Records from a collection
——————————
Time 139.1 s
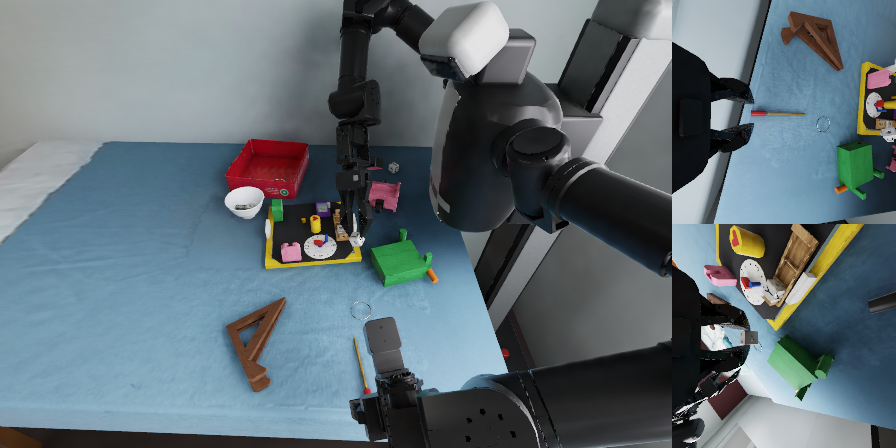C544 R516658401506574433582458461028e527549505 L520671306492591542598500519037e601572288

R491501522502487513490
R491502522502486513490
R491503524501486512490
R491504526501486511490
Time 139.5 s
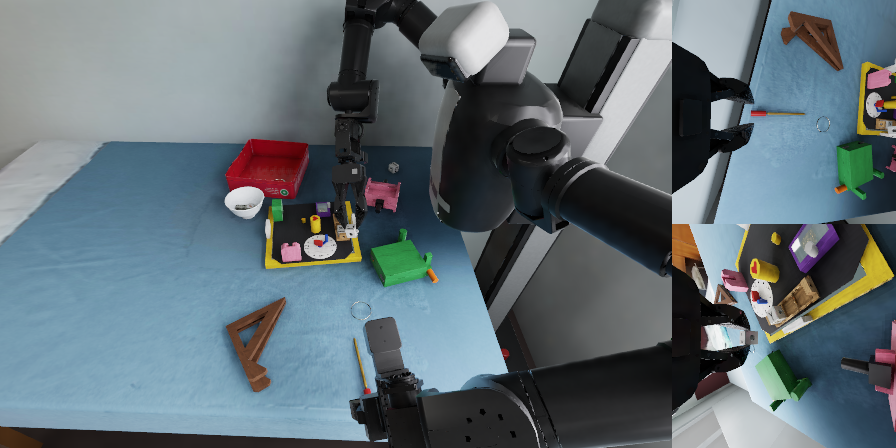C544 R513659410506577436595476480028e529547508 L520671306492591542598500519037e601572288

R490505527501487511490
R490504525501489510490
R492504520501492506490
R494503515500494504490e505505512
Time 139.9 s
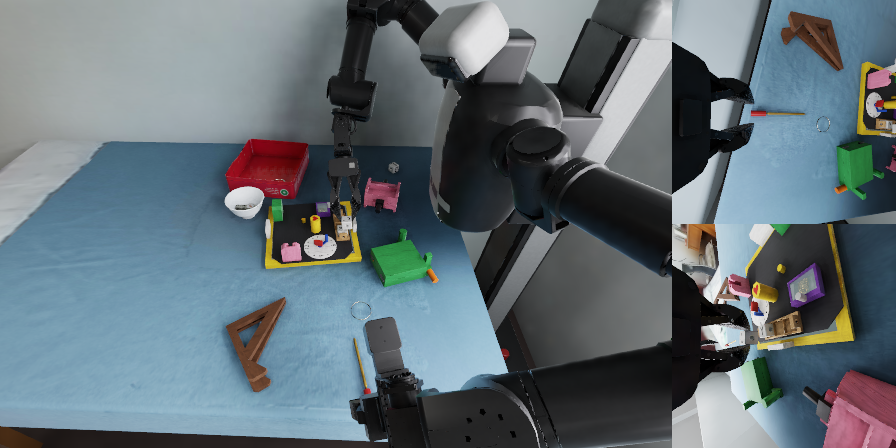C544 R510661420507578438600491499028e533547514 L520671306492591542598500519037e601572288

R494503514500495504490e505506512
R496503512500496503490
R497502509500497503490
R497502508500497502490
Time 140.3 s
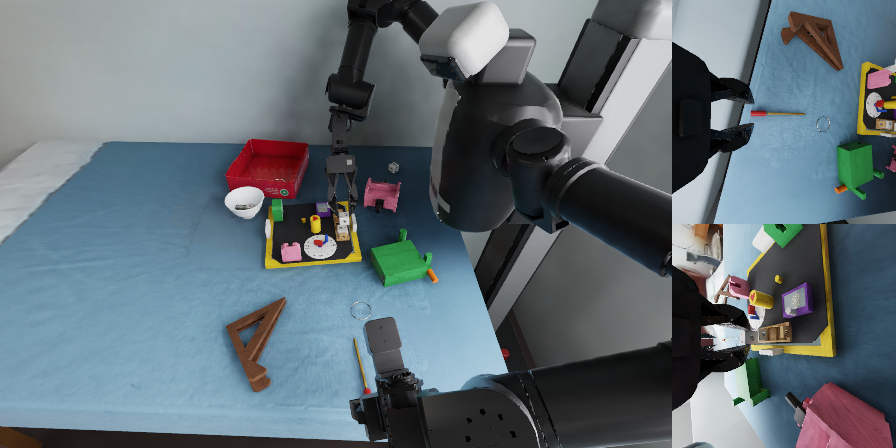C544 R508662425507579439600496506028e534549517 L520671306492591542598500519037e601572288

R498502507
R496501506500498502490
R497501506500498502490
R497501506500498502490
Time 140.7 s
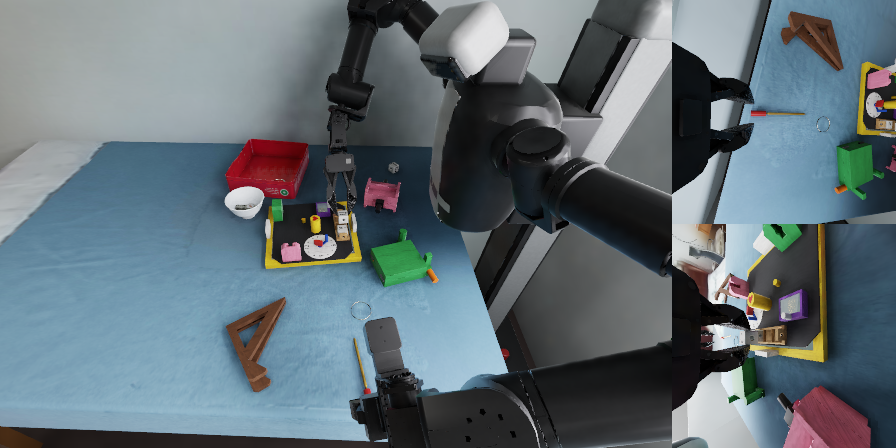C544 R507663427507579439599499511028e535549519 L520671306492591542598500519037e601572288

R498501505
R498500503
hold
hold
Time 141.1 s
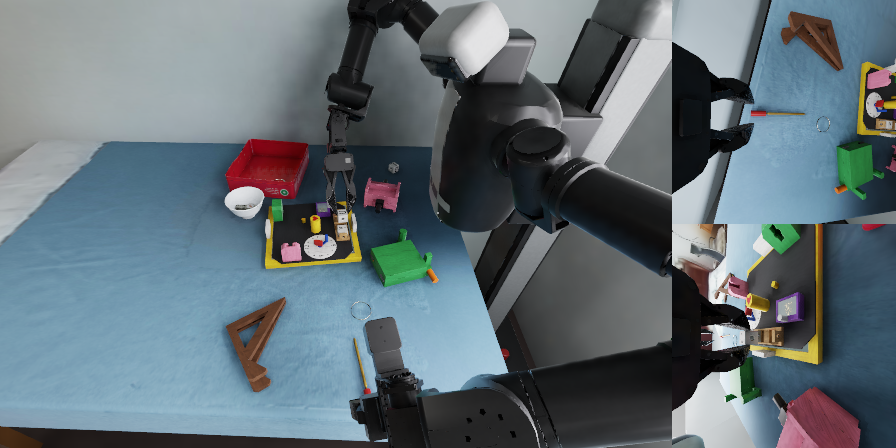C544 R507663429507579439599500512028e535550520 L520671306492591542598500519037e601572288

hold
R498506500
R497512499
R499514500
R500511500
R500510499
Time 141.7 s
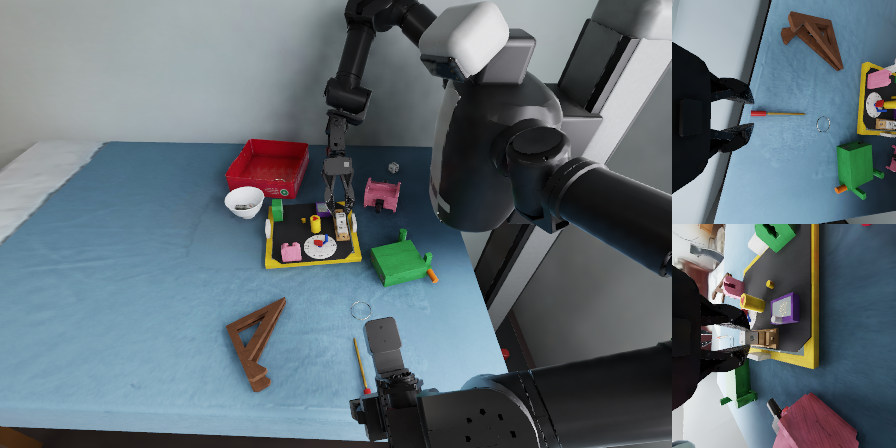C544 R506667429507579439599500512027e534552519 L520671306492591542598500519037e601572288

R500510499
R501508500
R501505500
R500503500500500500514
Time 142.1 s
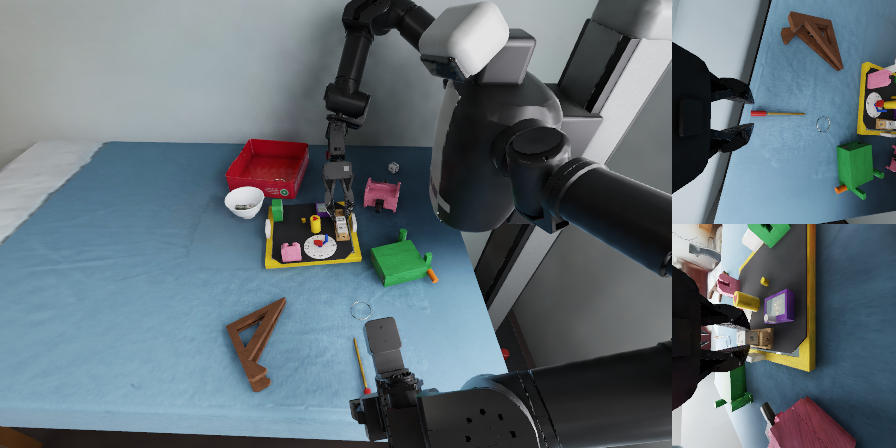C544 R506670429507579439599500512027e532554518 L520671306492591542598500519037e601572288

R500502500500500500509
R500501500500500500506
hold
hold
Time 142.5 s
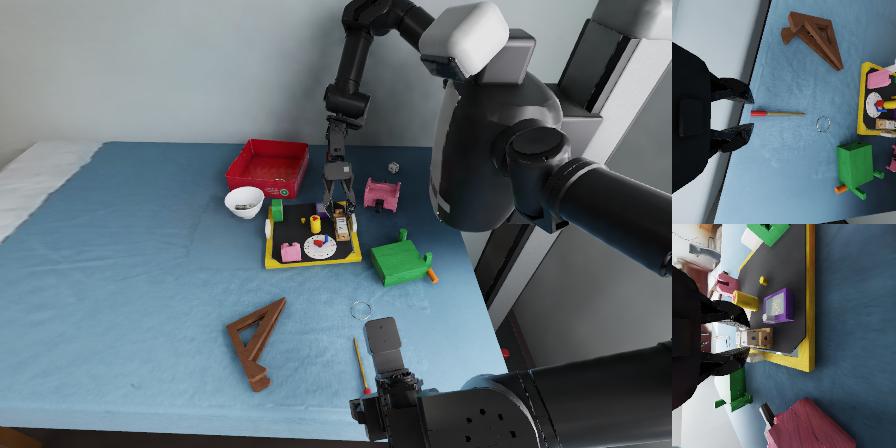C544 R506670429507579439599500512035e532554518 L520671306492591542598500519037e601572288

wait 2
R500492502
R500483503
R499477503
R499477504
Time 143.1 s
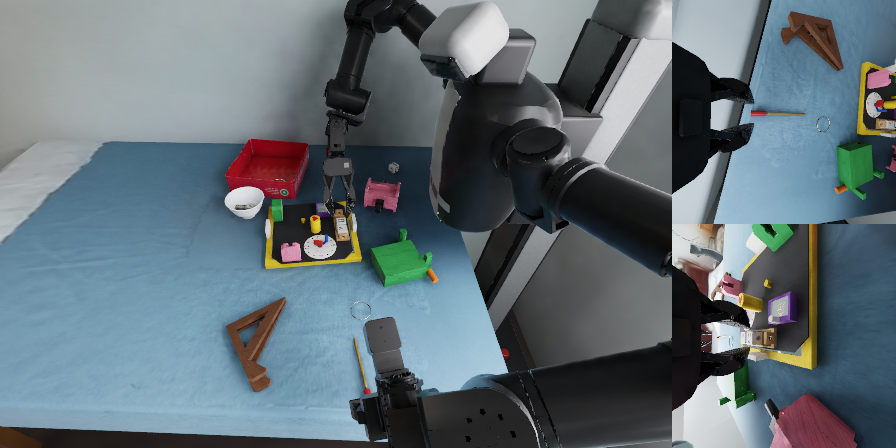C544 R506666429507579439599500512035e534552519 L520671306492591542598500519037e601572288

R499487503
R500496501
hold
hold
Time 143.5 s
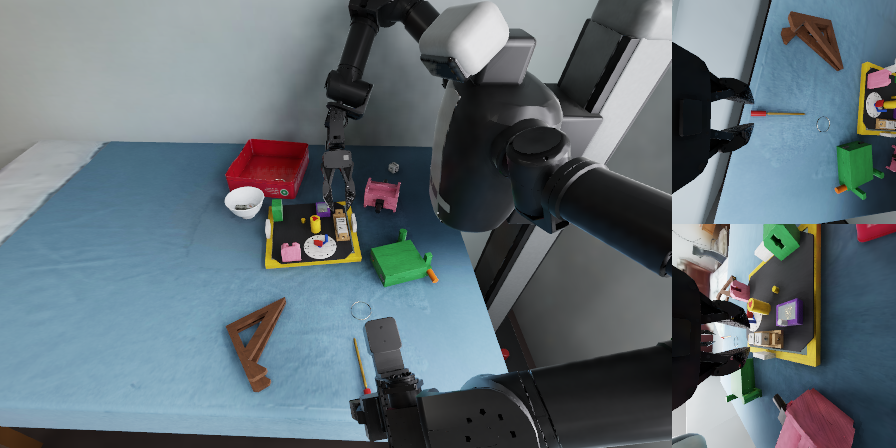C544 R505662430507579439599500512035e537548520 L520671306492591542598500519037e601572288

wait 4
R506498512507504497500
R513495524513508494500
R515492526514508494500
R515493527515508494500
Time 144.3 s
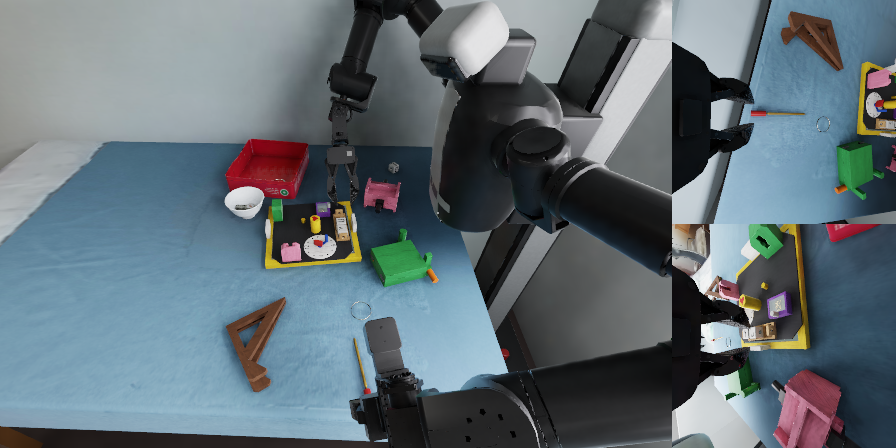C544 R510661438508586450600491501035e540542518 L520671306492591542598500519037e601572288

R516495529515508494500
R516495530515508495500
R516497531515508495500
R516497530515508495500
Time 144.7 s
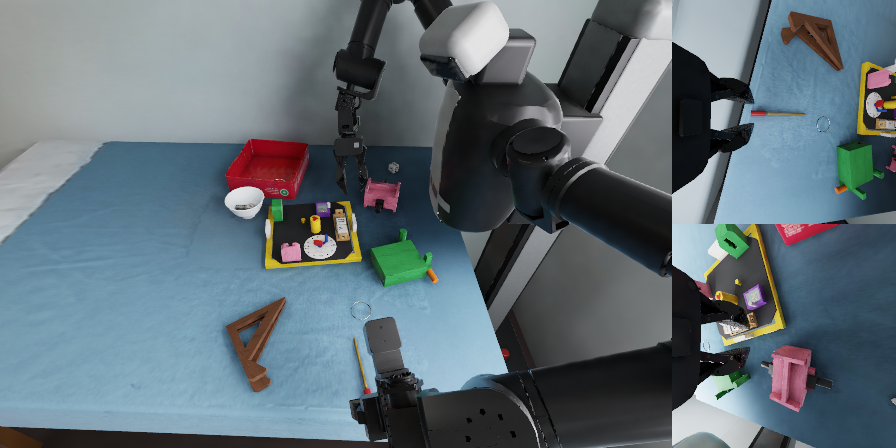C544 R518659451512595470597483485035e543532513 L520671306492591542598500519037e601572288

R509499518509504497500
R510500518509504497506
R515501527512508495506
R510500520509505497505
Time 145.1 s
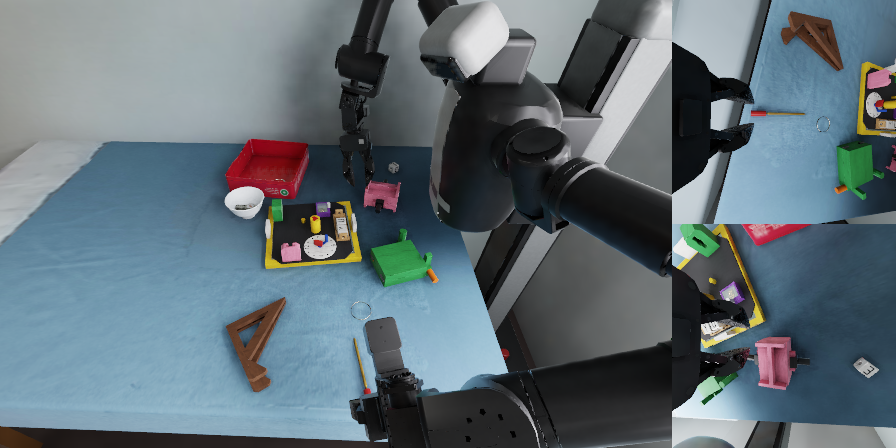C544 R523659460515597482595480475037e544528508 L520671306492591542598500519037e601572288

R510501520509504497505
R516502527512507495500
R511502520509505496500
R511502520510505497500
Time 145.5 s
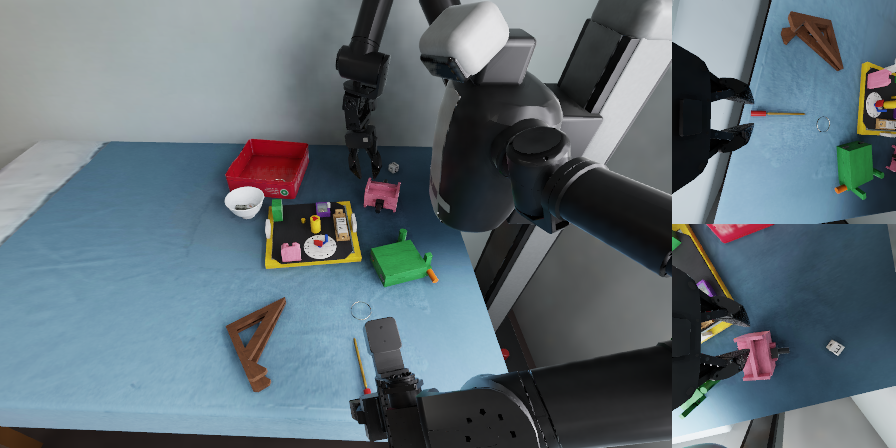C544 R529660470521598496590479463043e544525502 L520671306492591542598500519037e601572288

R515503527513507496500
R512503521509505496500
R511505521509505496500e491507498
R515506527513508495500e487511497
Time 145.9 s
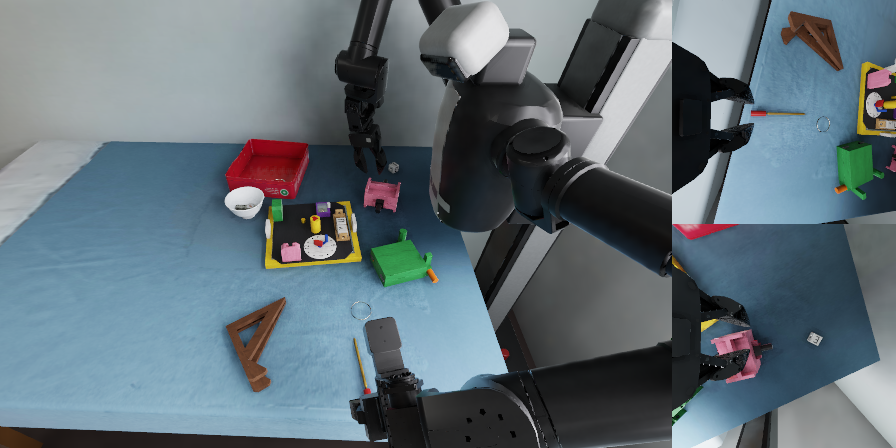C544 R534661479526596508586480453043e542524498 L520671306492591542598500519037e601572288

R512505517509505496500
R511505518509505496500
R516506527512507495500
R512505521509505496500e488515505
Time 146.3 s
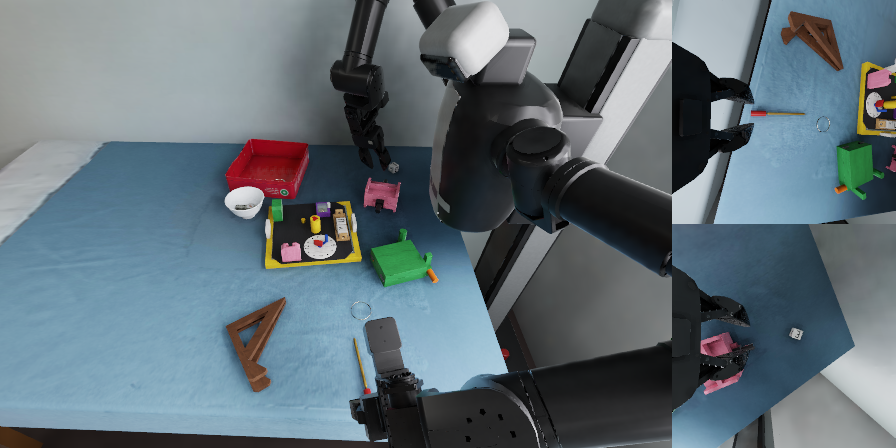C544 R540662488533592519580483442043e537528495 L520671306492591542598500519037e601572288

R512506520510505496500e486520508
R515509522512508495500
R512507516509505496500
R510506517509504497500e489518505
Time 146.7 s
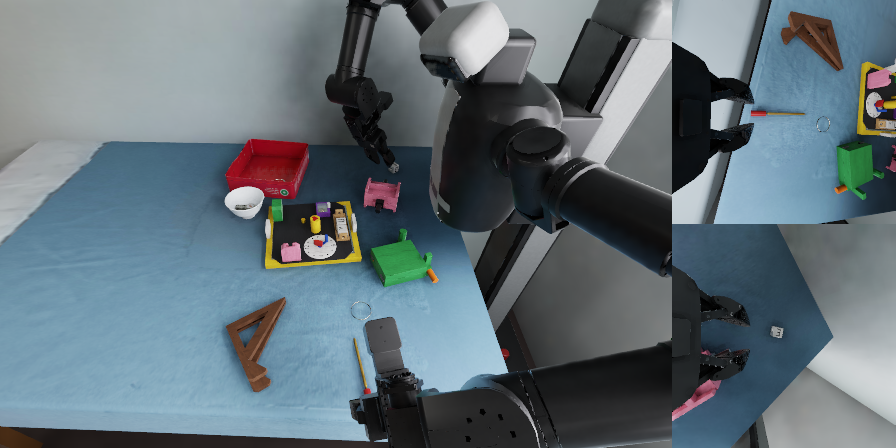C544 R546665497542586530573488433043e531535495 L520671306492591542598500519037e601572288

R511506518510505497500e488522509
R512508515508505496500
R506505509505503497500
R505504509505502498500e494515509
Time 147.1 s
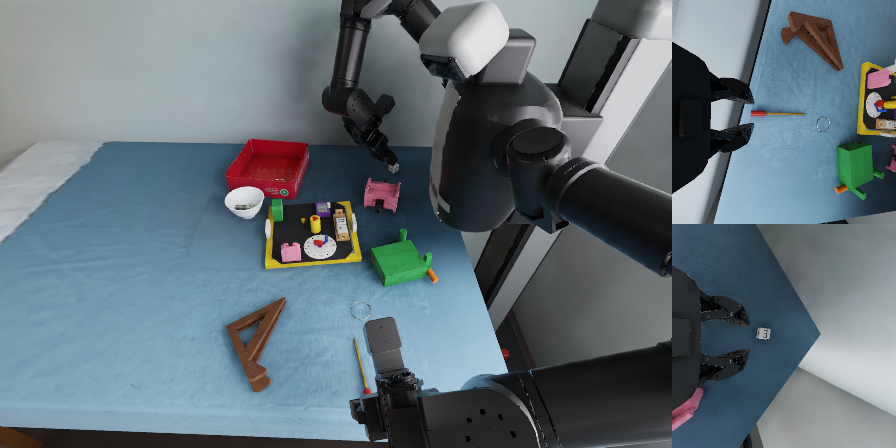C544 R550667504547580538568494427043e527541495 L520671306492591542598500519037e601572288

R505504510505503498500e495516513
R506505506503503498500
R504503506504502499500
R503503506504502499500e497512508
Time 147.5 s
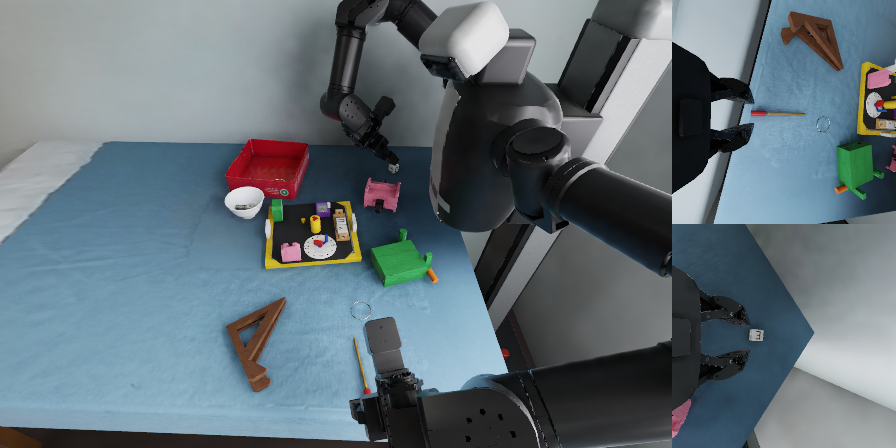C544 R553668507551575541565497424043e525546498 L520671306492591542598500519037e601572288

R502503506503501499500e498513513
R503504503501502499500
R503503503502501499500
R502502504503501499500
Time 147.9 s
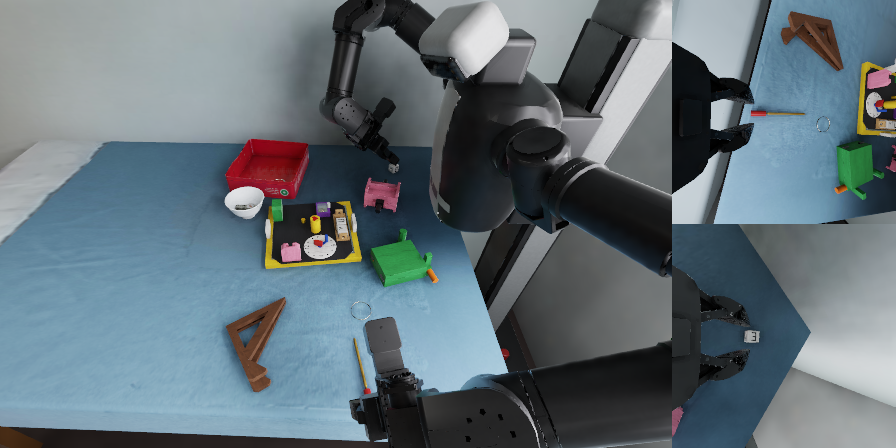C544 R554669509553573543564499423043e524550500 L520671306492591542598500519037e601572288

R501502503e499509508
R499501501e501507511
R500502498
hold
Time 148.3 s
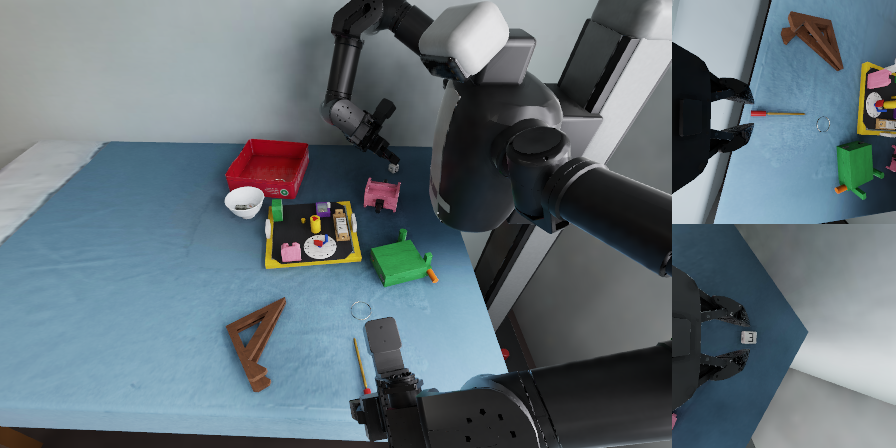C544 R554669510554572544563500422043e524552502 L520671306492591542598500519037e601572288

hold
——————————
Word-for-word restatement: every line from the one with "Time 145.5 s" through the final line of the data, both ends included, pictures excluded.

Time 145.5 s
C544 R529660470521598496590479463043e544525502 L520671306492591542598500519037e601572288

R515503527513507496500
R512503521509505496500
R511505521509505496500e491507498
R515506527513508495500e487511497
Time 145.9 s
C544 R534661479526596508586480453043e542524498 L520671306492591542598500519037e601572288

R512505517509505496500
R511505518509505496500
R516506527512507495500
R512505521509505496500e488515505
Time 146.3 s
C544 R540662488533592519580483442043e537528495 L520671306492591542598500519037e601572288

R512506520510505496500e486520508
R515509522512508495500
R512507516509505496500
R510506517509504497500e489518505
Time 146.7 s
C544 R546665497542586530573488433043e531535495 L520671306492591542598500519037e601572288

R511506518510505497500e488522509
R512508515508505496500
R506505509505503497500
R505504509505502498500e494515509
Time 147.1 s
C544 R550667504547580538568494427043e527541495 L520671306492591542598500519037e601572288

R505504510505503498500e495516513
R506505506503503498500
R504503506504502499500
R503503506504502499500e497512508
Time 147.5 s
C544 R553668507551575541565497424043e525546498 L520671306492591542598500519037e601572288

R502503506503501499500e498513513
R503504503501502499500
R503503503502501499500
R502502504503501499500
Time 147.9 s
C544 R554669509553573543564499423043e524550500 L520671306492591542598500519037e601572288

R501502503e499509508
R499501501e501507511
R500502498
hold
Time 148.3 s
C544 R554669510554572544563500422043e524552502 L520671306492591542598500519037e601572288

hold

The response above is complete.